After two days at the Festival when the punters landed blow after blow, the bookmakers clawed their way back on Thursday on an afternoon when every favourite was beaten. Envoi Allen’s defeat of Shishkin, the even-money favourite, in the Ryanair Chase was the first big result for the ring but there was better yet to come 40 minutes later, as Sire Du Berlais, an unconsidered 33-1 chance, recorded the third Festival success of his career in the Grade One Stayers’ Hurdle.
The famous green and gold colours of JP McManus have been a danger sign for the bookies at the Festival for 30 years or more, but it was the layers who were cheering as Mark Walsh brought Sire Du Berlais with a strong run at the final flight on the way to a three-quarter-length success. At 11, he was the oldest winner of the race since 1986, and though he could boast two Festival wins over course and distance, in 2019 and 2020, both had arrived in the Pertemps Final earlier on the card.
A return to that race had, in fact, been the initial plan for Gordon Elliott’s gelding, but Sire Du Berlais failed to run in a qualifier and so ended up as a hopeful runner in the Grade One feature event instead.
“I thought he ran well at Navan the last day as he was giving a lot of weight away,” McManus said after greeting his 71st Festival winner. “I thought he deserved to take his chance. I’ve not had too many 33-1 winners but old Creon [50-1 in the 2004 Pertemps Final] won at a big price and Kadoun [at the same price in the 2006 Pertemps] but this one, I’m afraid, went unbacked, but still we will just enjoy it just the same.”
Dashel Drasher, another outsider at 40-1, was second past the post behind Sire Du Berlais, but relegated to third for causing interference at the final flight, leaving Elliott with a 1-2 after Teahupoo, the favourite, was promoted to second.
Envoi Allen, who took the Ryanair by two and three-quarter lengths from Shishkin earlier in the afternoon with Rachael Blackmore, seemed destined to be one of Elliott’s stable stars himself in the early part of his career, when he ran up an 11-race winning streak that included Festival wins in the Bumper and Ballymore Novice Hurdle.
His owners moved their horses out of Elliott’s yard before the 2021 Festival, however, when a photograph of the trainer sitting on a dead horse surfaced on the internet, and before Thursday’s win he had failed to add to his Festival tally in two attempts.

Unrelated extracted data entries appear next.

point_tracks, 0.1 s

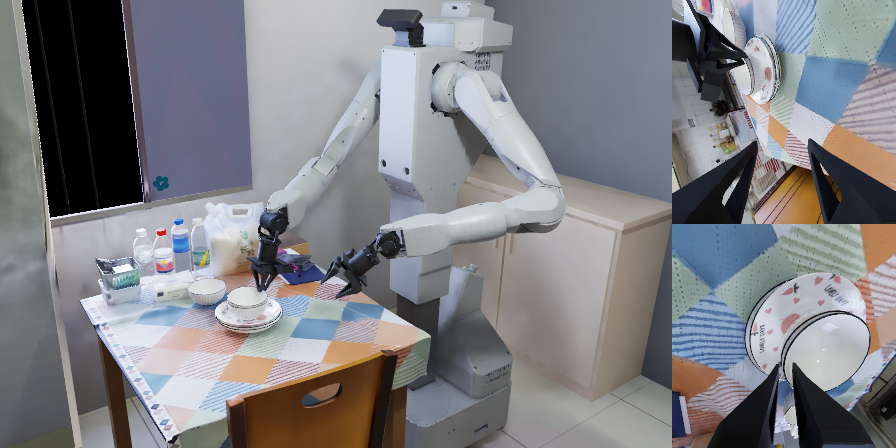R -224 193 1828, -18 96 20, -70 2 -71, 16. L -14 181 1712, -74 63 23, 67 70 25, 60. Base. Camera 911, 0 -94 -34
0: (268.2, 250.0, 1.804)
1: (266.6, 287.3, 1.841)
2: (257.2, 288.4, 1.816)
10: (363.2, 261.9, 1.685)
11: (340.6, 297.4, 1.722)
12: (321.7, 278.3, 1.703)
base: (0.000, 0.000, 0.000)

In winning, he succeeded where Sir Gerhard, another runner in the same colours, had failed in Wednesday’s Brown Advisory Novice Chase, by completing a full house of Grade One Festival wins in a bumper, over hurdles and over fences.
“I was hoping he would put his best foot forward and he duly did,” said Henry de Bromhead, who took over as Envoi Allen’s trainer. “We’ve tried to leave no stone unturned but whatever we are doing now seems to be working.

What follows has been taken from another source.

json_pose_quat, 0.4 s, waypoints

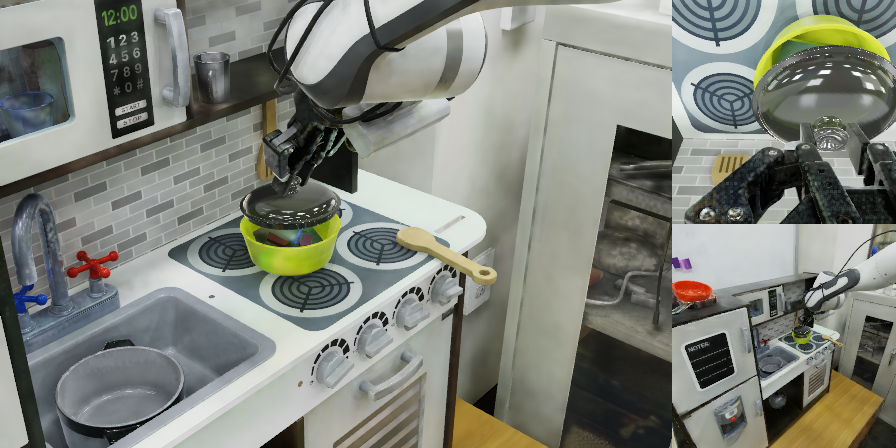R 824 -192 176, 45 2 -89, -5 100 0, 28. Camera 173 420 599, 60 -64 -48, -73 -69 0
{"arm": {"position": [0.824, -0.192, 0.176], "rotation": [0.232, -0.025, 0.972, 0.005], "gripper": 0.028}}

“I’m not sure what we do [next]. He stays three miles and the Gold Cup is the race. I’d say if [Cheveley Park’s] A Plus Tard wasn’t in it, he would have possibly run in it. We will see what we do next and just enjoy today.”
Shishkin, the runner-up, was the best-backed horse of the day from a British stable, but Nicky Henderson’s runner was jumping and hanging to his left from an early stage and did well even to make the frame after a serious blunder three from home. It was a second costly failure at the meeting in as many years, after he was pulled up behind Energumene after starting at 5-6 for last year’s Champion Chase.
“He wasn’t really travelling like you hoped he would have been, even early on, he just didn’t look as though he was that happy about it,” Henderson said.
“He’s done really well to finish where he has.
“It’s odd for him to go left like that. He never looked comfortable, but look where he’s finished and how he’s finished. He made one bad mistake coming down the hill but got back into it, so he’s determined if nothing else.
“We’ve got to sort out why he was going left-handed, as it’s not like him to do that. He schooled on Monday and you’ve never seen a horse jump five fences straighter, quicker and more narrow.
I’ve no excuses but it was unlike him to do that.”
The first setback for the punters on a difficult day was the defeat of Mighty Potter in the opening Turners Novice Chase, after Elliott’s six-year-old had been backed down to 4-6. He could not cope with the finishing kick of Paul Nicholls’s Stage Star, who stayed on to give Britain’s champion trainer his first Festival winner since 2020, after a run of 53 losers at the meeting.
It was one of only two winners on the day for a British stable, as Ireland increased its tally to 15 at the meeting so far with five more victories, going into a final day when Irish trainers likely to field all seven favourites.